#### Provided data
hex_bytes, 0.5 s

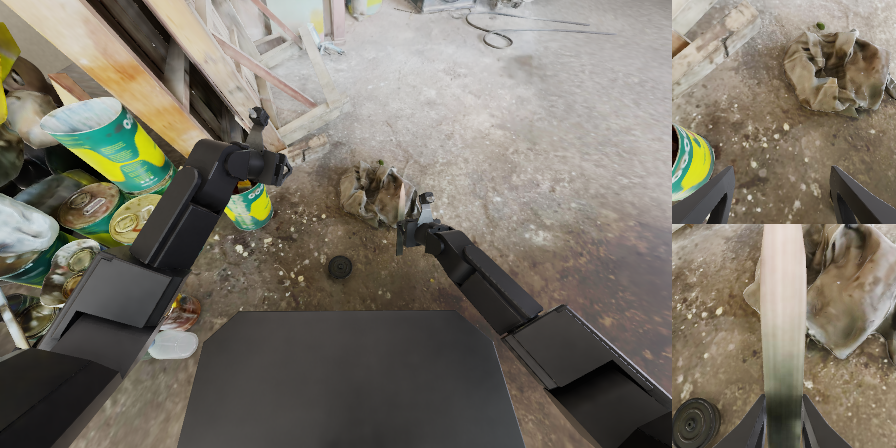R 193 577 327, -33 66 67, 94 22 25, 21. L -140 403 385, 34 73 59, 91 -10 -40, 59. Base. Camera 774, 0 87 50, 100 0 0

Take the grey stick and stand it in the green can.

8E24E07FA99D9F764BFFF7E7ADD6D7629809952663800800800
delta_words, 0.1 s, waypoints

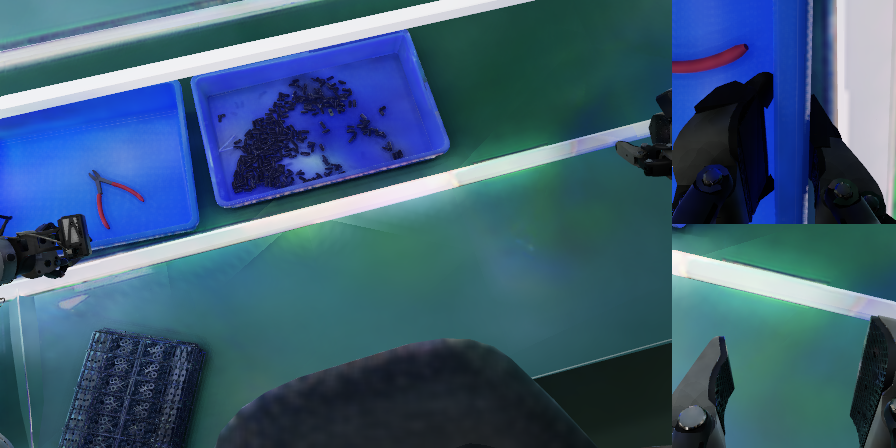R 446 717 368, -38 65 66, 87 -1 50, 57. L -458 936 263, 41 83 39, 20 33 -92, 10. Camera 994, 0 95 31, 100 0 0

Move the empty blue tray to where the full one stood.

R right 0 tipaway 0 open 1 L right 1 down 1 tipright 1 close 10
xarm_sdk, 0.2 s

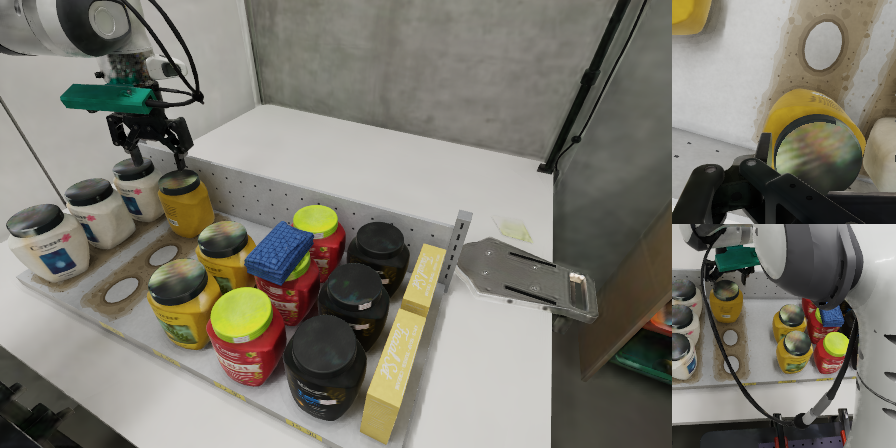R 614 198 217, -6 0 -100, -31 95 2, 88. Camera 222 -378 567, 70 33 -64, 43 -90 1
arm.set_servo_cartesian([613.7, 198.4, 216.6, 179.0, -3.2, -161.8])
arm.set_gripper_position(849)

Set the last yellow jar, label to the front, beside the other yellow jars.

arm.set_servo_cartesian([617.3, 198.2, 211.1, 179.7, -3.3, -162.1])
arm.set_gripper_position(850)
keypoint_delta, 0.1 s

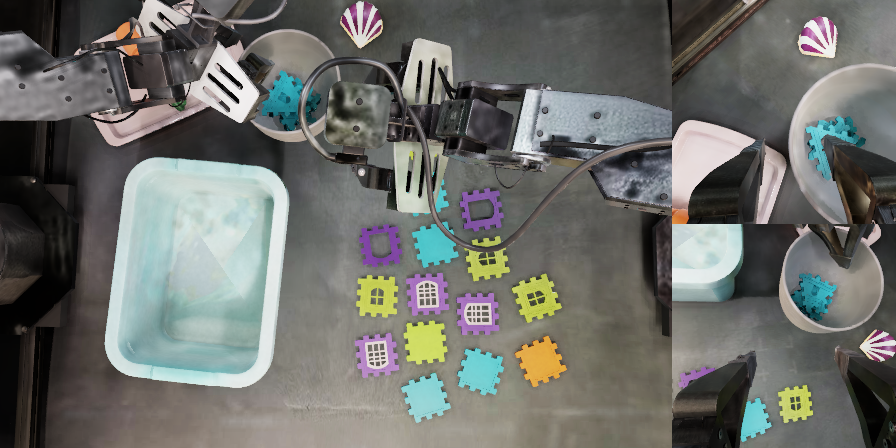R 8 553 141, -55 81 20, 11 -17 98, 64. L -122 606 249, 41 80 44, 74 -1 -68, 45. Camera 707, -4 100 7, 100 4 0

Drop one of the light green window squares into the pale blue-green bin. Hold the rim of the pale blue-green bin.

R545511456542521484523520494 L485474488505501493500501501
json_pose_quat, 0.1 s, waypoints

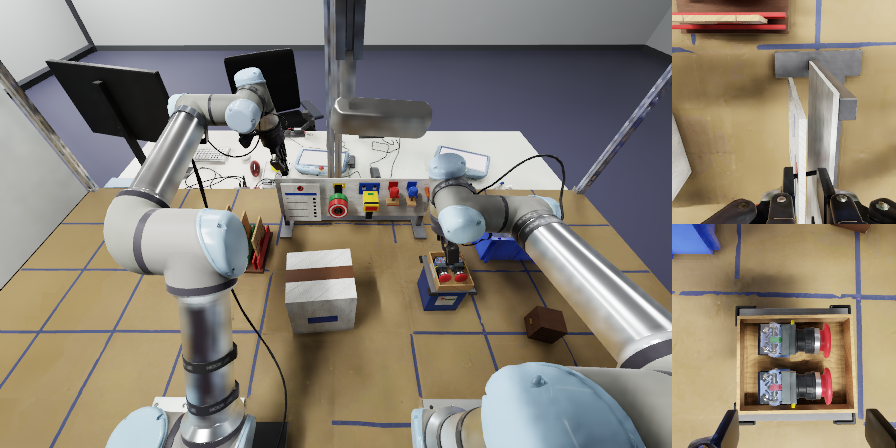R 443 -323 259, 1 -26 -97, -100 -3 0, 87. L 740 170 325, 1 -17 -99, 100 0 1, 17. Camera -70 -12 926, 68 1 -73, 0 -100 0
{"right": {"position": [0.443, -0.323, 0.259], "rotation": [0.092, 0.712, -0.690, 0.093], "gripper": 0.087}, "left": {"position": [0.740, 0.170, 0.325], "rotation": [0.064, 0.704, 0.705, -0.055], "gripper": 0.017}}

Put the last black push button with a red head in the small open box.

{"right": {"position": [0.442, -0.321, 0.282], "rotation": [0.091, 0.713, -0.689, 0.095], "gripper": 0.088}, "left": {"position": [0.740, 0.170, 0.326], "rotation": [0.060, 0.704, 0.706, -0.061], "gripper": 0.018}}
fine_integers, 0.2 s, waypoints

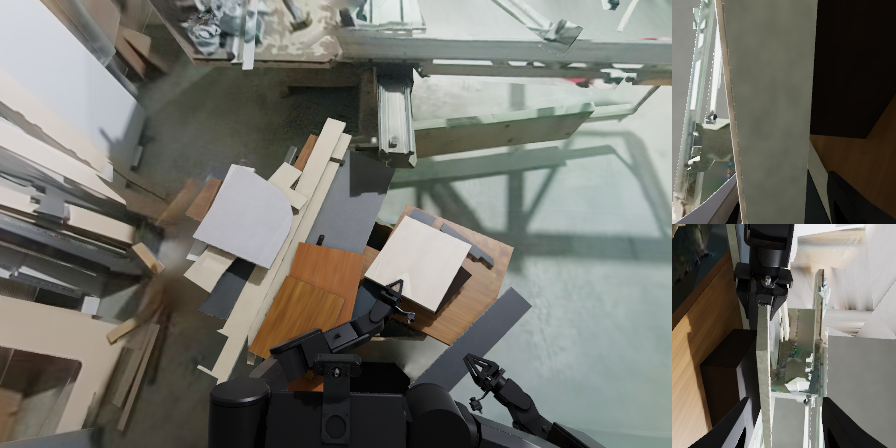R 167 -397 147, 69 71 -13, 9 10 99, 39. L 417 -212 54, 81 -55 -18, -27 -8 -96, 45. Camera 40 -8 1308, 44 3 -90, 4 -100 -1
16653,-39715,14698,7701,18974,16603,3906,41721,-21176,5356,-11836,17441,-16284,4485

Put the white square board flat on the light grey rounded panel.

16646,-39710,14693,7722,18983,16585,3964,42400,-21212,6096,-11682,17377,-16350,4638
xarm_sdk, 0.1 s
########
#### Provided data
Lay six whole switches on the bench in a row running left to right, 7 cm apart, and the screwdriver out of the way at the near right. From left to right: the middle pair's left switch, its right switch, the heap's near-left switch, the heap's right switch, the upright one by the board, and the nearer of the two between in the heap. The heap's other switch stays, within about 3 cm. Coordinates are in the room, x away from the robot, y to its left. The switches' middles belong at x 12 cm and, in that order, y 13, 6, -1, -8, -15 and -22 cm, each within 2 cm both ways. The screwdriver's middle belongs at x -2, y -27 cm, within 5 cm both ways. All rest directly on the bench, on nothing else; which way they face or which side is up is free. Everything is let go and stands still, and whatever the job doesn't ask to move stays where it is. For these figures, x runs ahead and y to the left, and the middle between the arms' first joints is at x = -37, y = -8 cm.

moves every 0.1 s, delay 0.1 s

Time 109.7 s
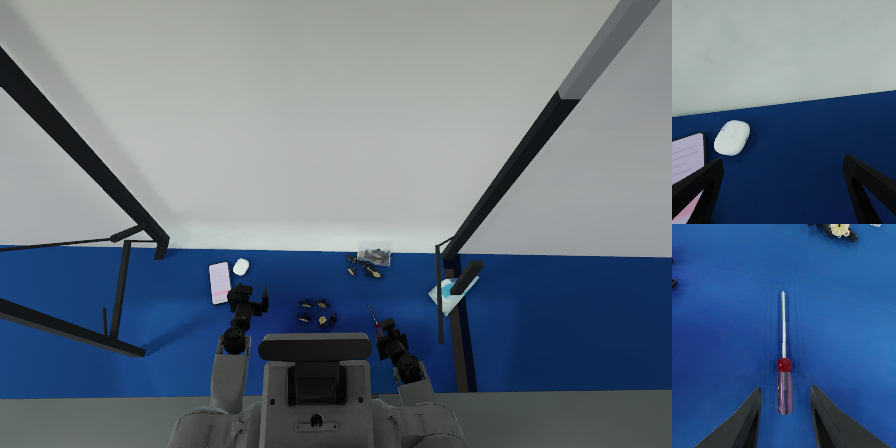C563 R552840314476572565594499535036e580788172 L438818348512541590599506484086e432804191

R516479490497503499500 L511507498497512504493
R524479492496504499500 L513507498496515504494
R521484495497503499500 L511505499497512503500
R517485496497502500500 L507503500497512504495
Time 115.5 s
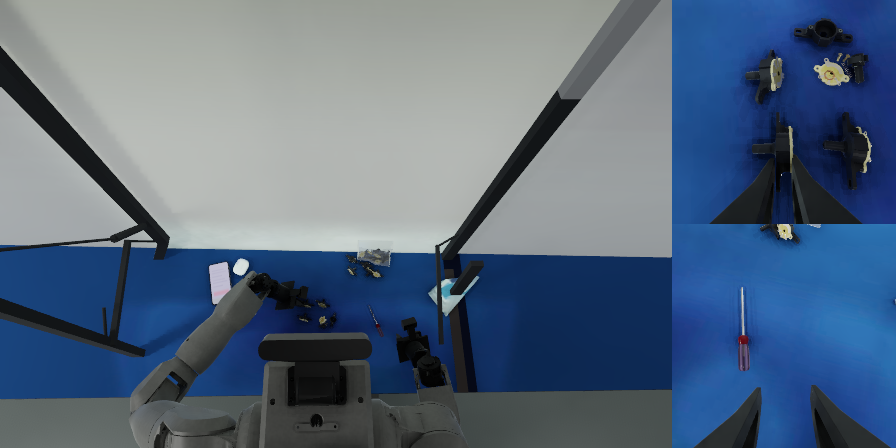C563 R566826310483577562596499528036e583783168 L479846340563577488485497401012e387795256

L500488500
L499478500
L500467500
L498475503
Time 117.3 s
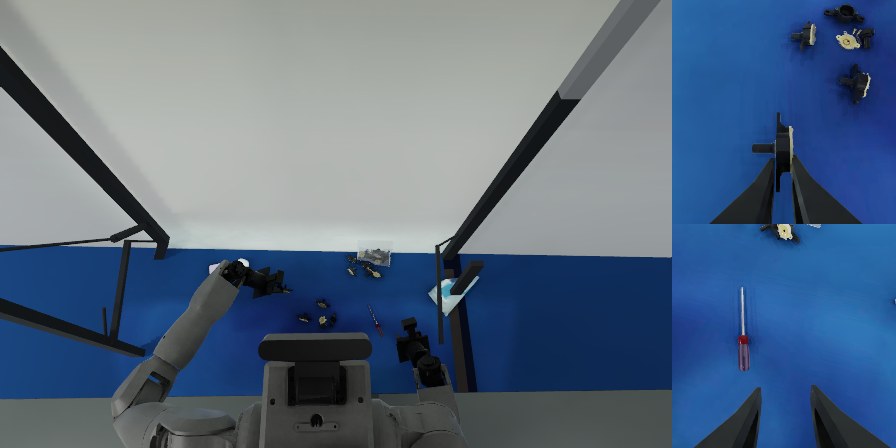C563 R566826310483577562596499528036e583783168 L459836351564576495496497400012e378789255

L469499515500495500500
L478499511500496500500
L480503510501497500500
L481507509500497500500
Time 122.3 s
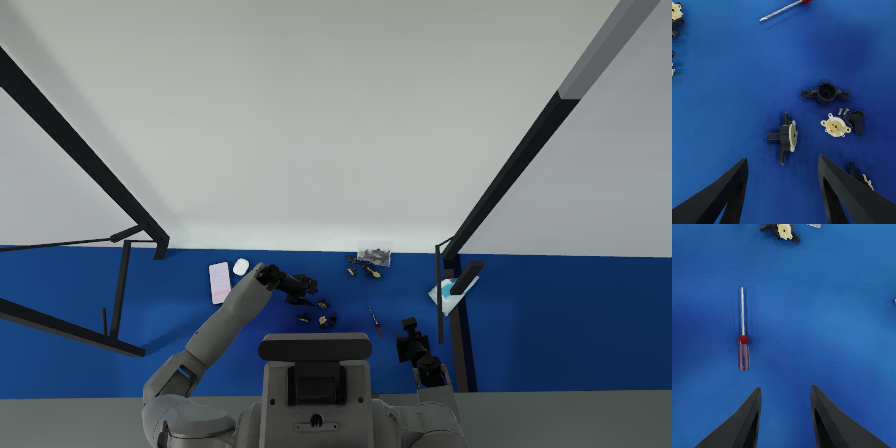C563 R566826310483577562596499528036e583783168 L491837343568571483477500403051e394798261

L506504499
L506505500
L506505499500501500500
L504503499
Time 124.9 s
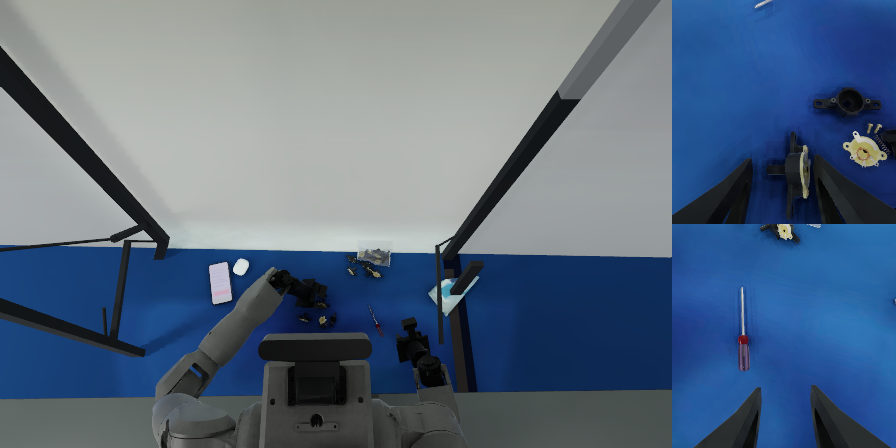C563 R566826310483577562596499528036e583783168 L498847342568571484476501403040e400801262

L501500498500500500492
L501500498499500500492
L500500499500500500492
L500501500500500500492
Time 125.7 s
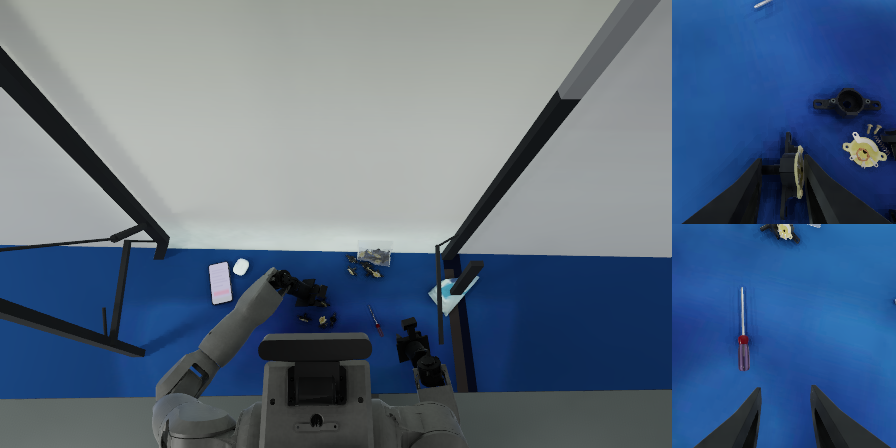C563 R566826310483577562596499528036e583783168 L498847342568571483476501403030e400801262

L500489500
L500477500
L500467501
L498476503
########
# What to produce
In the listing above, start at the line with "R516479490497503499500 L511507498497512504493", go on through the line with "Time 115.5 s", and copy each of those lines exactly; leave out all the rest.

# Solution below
R516479490497503499500 L511507498497512504493
R524479492496504499500 L513507498496515504494
R521484495497503499500 L511505499497512503500
R517485496497502500500 L507503500497512504495
Time 115.5 s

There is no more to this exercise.